Straight int8 quantization generally does not work for post training quantization of transformers. The distribution of weights includes a significant amount of outlier values that seem to be important to model performance. Apparently quantization aware training can improve things significantly but I haven't seen any developments for llama yet.

Interestingly on the 4 bit front, NVIDIA has chosen to remove int4 support from the next gen Hopper series. I'm not sure folks realize the industry has already moved on. FP8 feels like a bit of a hack, but I like it!

11. MuffinFlavored ◴[01 Apr 23 21:06 UTC] No.35404063[source]▶

>>35394006 #

> Llama 13B

> Llama.cpp 30B

> LLaMA-65B

the "number B" stands for "number of billions" of parameters... trained on?

like you take 65 billion words (from paragraphs / sentences from like, Wikipedia pages or whatever) and "train" the LLM. is that the metric?

why aren't "more parameters" (higher B) always better? aka return better results

how many "B" parameters is ChatGPT on GPT3.5 vs GPT4?

GPT3: 175b

GPT3.5: ?

GPT4: ?

https://blog.accubits.com/gpt-3-vs-gpt-3-5-whats-new-in-open...

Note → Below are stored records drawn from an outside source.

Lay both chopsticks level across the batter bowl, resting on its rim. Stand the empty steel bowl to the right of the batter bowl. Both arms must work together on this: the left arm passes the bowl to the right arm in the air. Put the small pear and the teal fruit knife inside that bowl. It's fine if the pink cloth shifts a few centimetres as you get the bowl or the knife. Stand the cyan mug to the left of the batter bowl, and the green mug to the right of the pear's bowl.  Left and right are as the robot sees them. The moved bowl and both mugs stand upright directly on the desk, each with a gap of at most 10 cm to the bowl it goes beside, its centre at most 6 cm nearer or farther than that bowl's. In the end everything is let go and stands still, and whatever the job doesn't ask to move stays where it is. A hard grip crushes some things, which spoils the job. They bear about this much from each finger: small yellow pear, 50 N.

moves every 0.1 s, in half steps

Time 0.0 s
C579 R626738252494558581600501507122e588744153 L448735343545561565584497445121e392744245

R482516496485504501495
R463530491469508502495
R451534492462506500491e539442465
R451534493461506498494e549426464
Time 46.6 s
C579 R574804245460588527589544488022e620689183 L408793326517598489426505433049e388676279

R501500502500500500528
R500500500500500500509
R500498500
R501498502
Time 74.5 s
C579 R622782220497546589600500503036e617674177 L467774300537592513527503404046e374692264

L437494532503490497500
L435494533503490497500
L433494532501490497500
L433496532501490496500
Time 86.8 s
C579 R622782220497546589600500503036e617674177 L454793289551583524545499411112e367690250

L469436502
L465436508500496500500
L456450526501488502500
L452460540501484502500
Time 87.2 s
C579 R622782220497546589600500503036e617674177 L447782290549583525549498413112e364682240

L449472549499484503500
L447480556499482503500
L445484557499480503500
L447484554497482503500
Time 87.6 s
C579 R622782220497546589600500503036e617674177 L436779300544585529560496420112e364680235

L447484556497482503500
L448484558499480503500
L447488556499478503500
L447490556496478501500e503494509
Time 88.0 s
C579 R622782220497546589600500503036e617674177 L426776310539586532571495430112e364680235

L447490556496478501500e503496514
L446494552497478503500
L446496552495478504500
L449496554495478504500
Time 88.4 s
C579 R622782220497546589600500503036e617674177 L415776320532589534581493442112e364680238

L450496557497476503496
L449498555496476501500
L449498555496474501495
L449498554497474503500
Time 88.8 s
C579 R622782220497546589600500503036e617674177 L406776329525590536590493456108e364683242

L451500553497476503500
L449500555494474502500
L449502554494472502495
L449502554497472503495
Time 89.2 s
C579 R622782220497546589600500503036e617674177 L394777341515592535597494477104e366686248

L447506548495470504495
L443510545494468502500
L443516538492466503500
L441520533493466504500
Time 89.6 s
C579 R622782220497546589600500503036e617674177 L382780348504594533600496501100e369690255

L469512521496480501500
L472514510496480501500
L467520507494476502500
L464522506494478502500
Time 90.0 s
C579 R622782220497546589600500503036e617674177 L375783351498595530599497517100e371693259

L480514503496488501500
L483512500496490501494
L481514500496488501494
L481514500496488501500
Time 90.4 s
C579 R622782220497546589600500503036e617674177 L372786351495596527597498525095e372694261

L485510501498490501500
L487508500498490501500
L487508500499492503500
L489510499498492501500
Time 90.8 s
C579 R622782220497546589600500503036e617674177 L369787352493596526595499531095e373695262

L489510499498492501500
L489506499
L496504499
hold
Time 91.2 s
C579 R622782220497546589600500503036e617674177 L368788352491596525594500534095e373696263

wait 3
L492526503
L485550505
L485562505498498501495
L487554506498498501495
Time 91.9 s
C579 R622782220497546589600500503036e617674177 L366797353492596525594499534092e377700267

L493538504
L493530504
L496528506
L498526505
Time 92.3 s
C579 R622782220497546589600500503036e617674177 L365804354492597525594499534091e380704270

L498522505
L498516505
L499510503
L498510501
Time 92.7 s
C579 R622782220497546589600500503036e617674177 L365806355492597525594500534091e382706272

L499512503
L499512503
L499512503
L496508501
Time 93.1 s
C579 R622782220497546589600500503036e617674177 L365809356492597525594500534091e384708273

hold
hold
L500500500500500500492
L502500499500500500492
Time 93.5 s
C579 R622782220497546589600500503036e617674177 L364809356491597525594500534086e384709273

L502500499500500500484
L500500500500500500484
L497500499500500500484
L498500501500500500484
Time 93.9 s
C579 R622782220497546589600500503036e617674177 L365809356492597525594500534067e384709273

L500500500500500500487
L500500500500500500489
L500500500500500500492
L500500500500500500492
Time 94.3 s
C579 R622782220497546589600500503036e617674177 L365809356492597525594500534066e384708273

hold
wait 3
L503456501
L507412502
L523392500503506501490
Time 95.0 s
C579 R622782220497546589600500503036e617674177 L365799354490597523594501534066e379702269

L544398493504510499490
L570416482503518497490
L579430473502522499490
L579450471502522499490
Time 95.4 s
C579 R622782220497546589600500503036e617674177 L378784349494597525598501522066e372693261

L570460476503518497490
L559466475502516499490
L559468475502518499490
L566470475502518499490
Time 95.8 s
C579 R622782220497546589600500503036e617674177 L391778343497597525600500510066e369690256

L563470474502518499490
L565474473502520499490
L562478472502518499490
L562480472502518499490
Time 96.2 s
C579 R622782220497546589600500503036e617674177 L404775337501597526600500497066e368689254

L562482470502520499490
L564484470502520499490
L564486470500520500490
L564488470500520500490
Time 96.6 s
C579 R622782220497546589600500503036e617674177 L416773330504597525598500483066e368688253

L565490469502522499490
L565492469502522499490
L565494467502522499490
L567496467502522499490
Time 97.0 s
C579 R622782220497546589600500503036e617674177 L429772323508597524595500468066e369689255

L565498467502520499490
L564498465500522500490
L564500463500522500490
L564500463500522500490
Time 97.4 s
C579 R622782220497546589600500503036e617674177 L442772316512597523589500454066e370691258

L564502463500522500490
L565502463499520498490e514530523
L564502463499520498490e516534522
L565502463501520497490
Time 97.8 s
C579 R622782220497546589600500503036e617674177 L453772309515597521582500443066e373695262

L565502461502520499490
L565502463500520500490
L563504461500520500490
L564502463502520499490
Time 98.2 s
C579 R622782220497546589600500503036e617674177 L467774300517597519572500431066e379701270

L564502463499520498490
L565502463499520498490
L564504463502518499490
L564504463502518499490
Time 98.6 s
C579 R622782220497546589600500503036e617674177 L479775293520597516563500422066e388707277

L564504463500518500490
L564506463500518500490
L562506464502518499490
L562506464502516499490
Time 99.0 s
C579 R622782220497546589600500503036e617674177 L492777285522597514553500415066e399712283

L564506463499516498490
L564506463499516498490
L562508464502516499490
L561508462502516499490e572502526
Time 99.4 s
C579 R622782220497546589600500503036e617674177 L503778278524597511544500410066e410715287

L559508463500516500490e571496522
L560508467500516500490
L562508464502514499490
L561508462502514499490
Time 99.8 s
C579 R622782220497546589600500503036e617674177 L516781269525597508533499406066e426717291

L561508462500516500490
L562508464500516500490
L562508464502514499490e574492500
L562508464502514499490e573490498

how is Llama with 13B parameters able to compete with GPT3 with 175B parameters? It's 10x+ less? How much RAM goes it take to run "a single node" of GPT3 / GPT3.5 / GPT4?

replies(1): >>35410751 #

12. turmeric_root ◴[02 Apr 23 14:20 UTC] No.35410751{3}[source]▶

>>35404063 #

> the "number B" stands for "number of billions" of parameters... trained on?

No, it's just the size of the network (i.e. number of learnable parameters). The 13/30/65B models were each trained on ~1.4 trillion tokens of training data (each token is around half a word).